The Canadian Emergency Response Allowance (CERB) was established during the early stages of the COVID-19 pandemic in North America. Since March, Canadians have been able to collect payments if they have lost their jobs due to the pandemic. However, some people received benefits even if they were not eligible for them. As of June 3, nearly 190,000 Canadians have already reimbursed benefits for which they were not eligible.
The Canada Revenue Agency (CRA) can also follow up with other recipients if it discovers that they should not have received CERB payments.
There are two new changes to CERB that the government announced this month regarding the program.

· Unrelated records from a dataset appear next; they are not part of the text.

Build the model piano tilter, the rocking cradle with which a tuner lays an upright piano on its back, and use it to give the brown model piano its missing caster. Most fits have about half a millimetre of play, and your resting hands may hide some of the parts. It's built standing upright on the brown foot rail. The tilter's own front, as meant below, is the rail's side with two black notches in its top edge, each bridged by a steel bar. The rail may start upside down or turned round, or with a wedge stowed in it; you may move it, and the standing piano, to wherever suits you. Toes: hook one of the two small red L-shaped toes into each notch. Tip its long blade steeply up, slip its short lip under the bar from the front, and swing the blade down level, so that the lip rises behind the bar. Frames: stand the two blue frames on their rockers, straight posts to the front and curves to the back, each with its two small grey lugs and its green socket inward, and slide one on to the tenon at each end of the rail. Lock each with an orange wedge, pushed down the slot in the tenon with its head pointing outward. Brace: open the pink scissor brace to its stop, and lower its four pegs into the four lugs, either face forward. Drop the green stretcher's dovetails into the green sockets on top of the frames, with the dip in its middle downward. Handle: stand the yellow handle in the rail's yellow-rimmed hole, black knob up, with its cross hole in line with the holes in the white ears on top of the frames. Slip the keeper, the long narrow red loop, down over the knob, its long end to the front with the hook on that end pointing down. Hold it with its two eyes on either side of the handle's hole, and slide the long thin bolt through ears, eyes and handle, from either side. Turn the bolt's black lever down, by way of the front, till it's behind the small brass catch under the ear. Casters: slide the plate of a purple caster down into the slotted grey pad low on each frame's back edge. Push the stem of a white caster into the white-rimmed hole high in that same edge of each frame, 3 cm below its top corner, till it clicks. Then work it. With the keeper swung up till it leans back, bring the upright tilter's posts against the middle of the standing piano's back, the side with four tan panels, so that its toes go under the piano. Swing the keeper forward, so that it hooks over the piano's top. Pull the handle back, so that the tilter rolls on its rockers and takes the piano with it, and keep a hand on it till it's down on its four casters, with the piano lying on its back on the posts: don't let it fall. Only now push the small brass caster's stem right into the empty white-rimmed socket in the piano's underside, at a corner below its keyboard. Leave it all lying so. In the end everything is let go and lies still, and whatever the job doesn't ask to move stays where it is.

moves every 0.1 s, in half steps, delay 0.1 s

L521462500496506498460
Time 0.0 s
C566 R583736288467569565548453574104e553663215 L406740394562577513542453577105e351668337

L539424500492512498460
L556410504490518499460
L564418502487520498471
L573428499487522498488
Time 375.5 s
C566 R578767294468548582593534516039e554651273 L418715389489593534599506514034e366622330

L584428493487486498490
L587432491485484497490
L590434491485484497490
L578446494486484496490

CERB to be extended by eight weeks
Initially, the CERB was designed to last four months or 16 weeks. But with the pandemic still far from over, and some Canadians who applied early now maximizing their benefits, the government has chosen to extend the CERB by eight weeks. This means that instead of 16 weeks of payments, Canadians will receive payments covering 24 weeks. This extension means that an additional $ 4,000 in taxable benefits are available to eligible Canadians.
A certificate will be required
As of July 5, the CRA will also require beneficiaries who request CERB overtime to sign a certificate acknowledging that the government wants them to find work.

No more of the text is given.